A Social History of Analytic Philosophy is full of ingenious argument and unusual information, but it fails to deliver the political knock-out that it promises. Schuringa is surely right to think that ‘no one is exempt from having class interests speak through them’, but in that case it should not come as a surprise that analytic philosophers employed by bourgeois universities tend to be bearers of liberal ideology. (On the other hand the continued salience of Plato and Aristotle—two great fountains of anti-liberalism—might seem rather anomalous.) Moreover he offers no evidence that students of analytic philosophy are exposed to larger doses of bourgeois liberalism than students of other subjects, or that they are especially susceptible to it: my own experience would suggest, in fact, that lots of them end up thoroughly disgruntled, and wishing they had studied something else.
Schuringa seems to think that analytic philosophy deserves a special scolding, on account of ‘the powerful critical forces that its hegemony helps to keep suppressed’. But even if he is right about the ‘powerful critical forces’ challenging modern capitalist societies, he is surely mistaken in supposing that analytic philosophy plays a significant part in keeping them in check.

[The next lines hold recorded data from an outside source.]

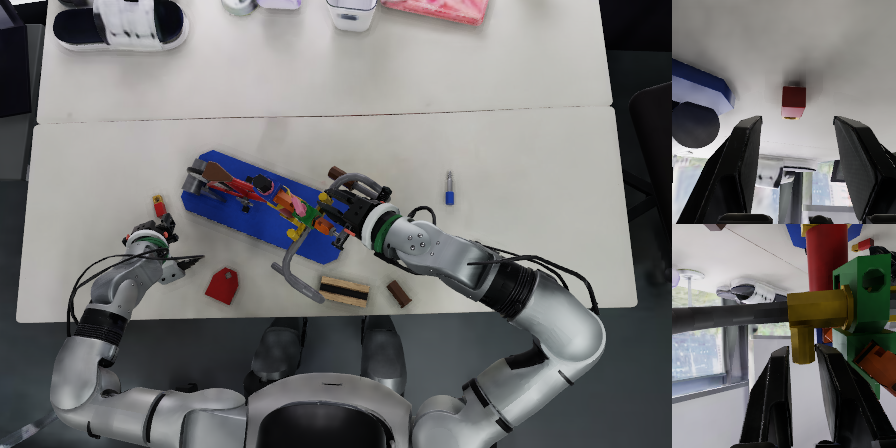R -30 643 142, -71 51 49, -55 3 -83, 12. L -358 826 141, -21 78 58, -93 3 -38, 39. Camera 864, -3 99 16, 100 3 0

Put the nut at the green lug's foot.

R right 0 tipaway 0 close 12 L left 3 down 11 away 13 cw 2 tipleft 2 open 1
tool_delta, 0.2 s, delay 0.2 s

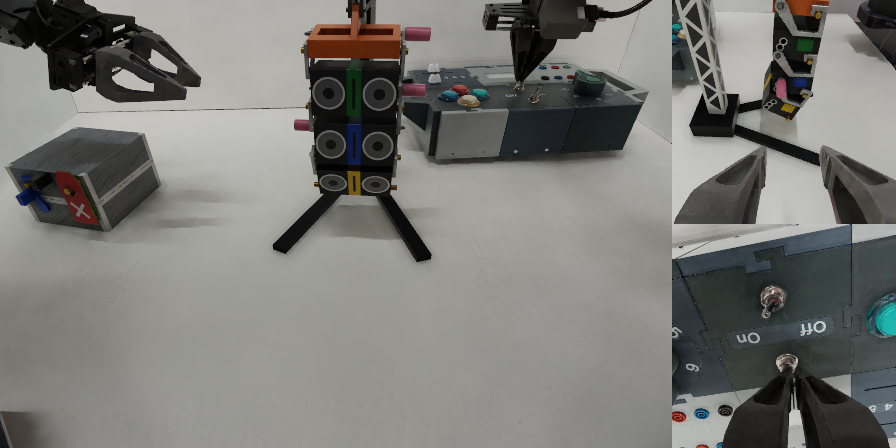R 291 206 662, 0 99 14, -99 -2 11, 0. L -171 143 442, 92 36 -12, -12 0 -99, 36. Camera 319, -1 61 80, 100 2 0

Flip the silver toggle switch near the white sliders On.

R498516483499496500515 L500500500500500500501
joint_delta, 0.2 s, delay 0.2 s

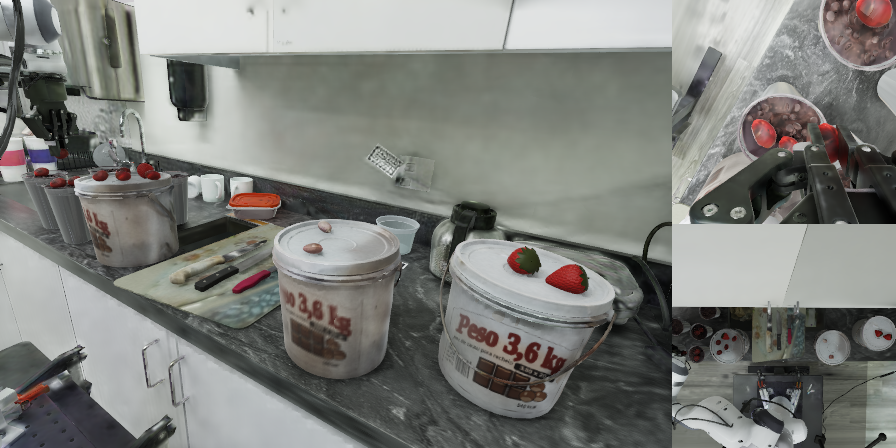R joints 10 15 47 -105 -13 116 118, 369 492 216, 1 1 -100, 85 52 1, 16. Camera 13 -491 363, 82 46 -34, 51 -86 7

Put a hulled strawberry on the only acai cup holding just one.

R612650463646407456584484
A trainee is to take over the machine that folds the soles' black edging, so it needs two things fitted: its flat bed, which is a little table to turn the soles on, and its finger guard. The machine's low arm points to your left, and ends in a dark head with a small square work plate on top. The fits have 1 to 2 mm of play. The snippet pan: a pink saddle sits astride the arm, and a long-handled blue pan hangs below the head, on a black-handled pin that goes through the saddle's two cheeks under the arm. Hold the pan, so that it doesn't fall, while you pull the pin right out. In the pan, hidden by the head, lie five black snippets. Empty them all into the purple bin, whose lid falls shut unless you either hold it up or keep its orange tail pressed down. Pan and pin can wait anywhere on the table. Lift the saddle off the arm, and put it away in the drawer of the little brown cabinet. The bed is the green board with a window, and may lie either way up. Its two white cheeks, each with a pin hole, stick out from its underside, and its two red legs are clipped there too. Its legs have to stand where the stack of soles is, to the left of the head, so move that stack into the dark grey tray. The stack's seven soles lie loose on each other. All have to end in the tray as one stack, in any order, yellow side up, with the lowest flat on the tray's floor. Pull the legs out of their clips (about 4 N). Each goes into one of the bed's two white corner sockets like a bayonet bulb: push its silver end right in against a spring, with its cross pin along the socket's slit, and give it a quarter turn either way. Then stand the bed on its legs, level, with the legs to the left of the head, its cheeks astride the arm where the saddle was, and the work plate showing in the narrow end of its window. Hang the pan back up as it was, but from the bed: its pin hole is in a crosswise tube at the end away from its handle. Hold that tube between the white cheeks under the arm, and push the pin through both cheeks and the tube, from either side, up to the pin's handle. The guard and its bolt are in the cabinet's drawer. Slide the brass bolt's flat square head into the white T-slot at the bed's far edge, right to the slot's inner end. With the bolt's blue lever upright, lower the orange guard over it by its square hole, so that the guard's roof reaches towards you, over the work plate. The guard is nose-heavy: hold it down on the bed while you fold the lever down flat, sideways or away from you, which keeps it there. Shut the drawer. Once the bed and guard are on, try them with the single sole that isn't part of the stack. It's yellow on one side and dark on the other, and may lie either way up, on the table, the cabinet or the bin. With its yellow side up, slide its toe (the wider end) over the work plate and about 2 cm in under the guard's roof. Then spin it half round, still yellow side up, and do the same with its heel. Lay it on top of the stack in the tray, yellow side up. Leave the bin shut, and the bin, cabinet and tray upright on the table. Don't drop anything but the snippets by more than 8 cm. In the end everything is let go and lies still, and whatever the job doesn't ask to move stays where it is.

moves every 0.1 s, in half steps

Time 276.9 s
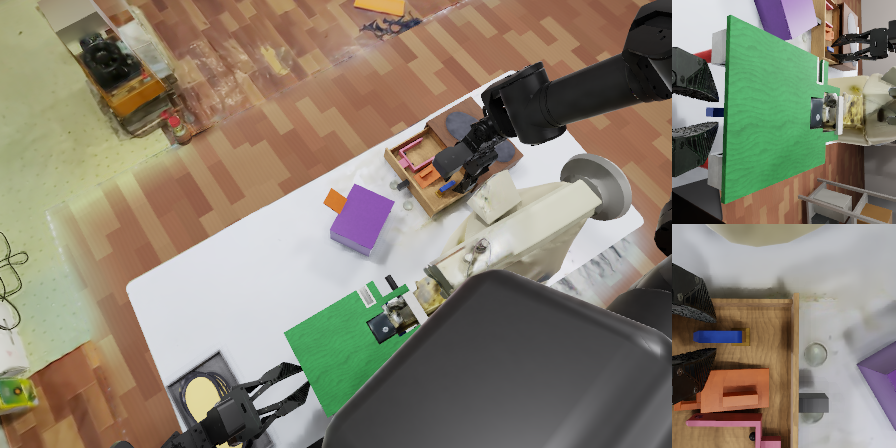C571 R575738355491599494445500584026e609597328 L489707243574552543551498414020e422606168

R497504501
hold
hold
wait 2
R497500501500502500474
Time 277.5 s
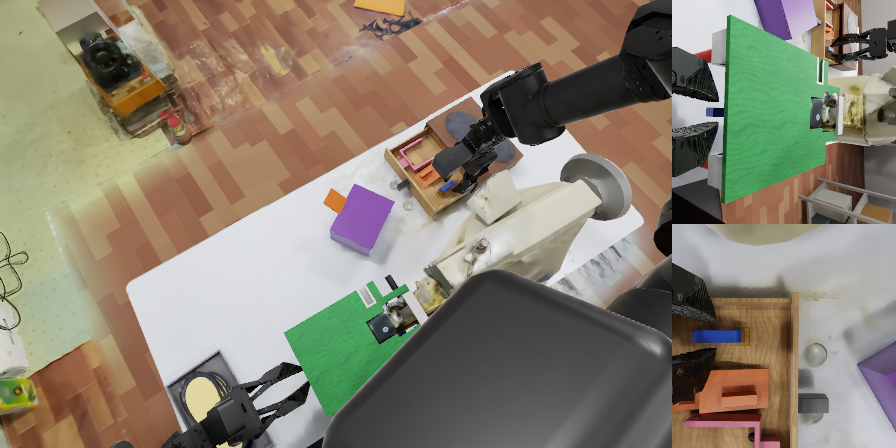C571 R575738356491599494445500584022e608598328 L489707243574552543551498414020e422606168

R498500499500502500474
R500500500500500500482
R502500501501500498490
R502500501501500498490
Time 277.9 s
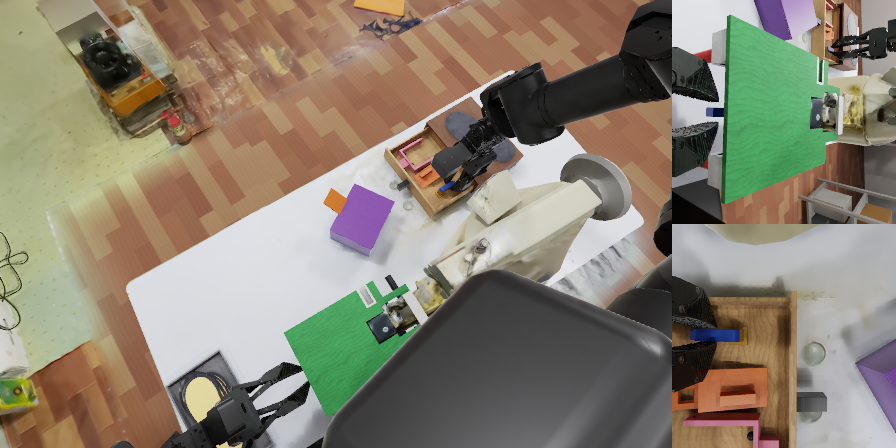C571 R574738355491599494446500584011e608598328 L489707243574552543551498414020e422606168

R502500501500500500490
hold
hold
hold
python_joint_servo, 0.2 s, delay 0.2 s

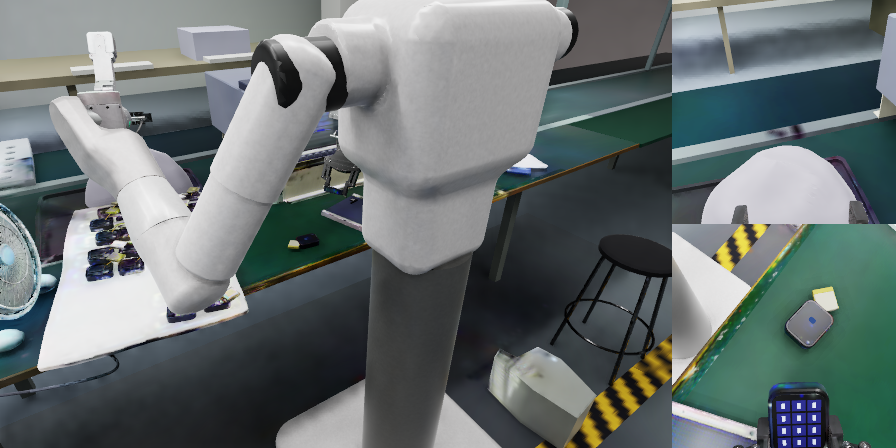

Back in 1957, Perry Anderson described it as a ‘peripheral phenomenon’, and its proportional presence in educational institutions has dwindled drastically since that time. Analytic philosophy has always been a minority pursuit, rather like fly-fishing or musical serialism but considerably smaller. It barely exists outside colleges and universities in the English-speaking world, and even there it accounts for little more than three thousand instructors out of a total of more than one and a half million—in other words, around 0.2%.
Schuringa’s argument made me think of the famous butterfly effect, but in reverse: a massive global cause—‘liberal-colonial capital’—invoked to explain a minuscule effect. And while his vehemence is impressive, it is a little overdone. There is surely something to be said in favour of philosophical teachers with a knack for turning the tables on their students: for persuading them to talk and to explain, if they can, exactly what they mean. The technique is obviously individualistic—it aims, after all, to get individuals to think for themselves—and it may also be biased, for better or for worse, towards liberal ideology. But if analytic philosophy is a hegemon, it is a diminutive one: a superstructure of a superstructure of a superstructure, and unlikely to make much difference to the rest of the world.